Crystallography
Birkbeck College, University of London

HISTORY
(Last updated May 2003)

The department of crystallography has a short but distinguished history, going back to the foundation of the laboratory just after WW II by John Desmond Bernal (1901-1971). Other famous scientists who have worked here include the Nobel laureates Derek Barton and Aaron Klug, as well as the fellows of the Royal Society Tom Blundell and Alan Mackay, and Rosalind Franklin, whose crystallographic images of DNA helped Watson and Crick in their discovery of the double helix.

Bernal came to Birkbeck in 1937 as a professor of physics. On returning to Birkbeck in 1946 after wartime activities, he focused on crystallography and set up a new laboratory for this purpose in 21 and 22 Torrington Square. The lab was officially opened on July 1, 1948, and its research activities were as broad-ranged as today, including materials science and molecular biology.

Teaching activities began with an M.Sc. course in crystallography, which was taught for nearly half a century. Today, courses taught via the internet reach students around the globe.

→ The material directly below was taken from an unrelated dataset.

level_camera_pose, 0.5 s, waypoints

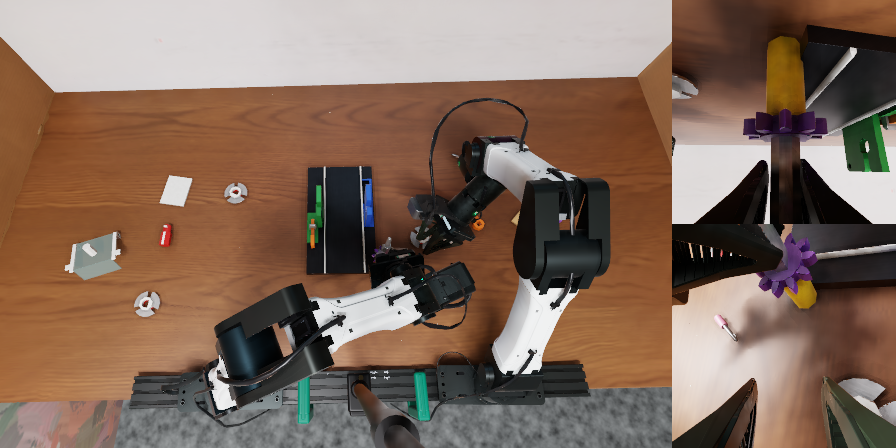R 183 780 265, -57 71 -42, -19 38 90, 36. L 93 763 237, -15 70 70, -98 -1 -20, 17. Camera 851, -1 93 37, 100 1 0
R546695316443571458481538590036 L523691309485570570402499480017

From 1954 to 1961, Aaron Klug worked on virus structures at Birkbeck, with Rosalind Franklin who moved here from Kings College just after the discovery of the double helix, which was made possible by her experimental data.

After difficult times, the department made a successful leap into big science under the leadership of Tom Blundell, who took over in 1977. Blundell left in 1995 to become the founding chief executive of the newly established Biotechnology and Biological Sciences Research Council (BBSRC). The department is now a first class centre for research in structural biology and materials science, while keeping up its commitment to broad access higher education. It has around 120 full time staff members and enrols full-time and part-time graduate students on Ph.D. and Master's courses every year.

References:

  • AL Mackay, The chemical intelligencer 1995, 12-18.
  • M Goldsmith: Sage, A Life of JD Bernal, Hutchinson, London, 1980.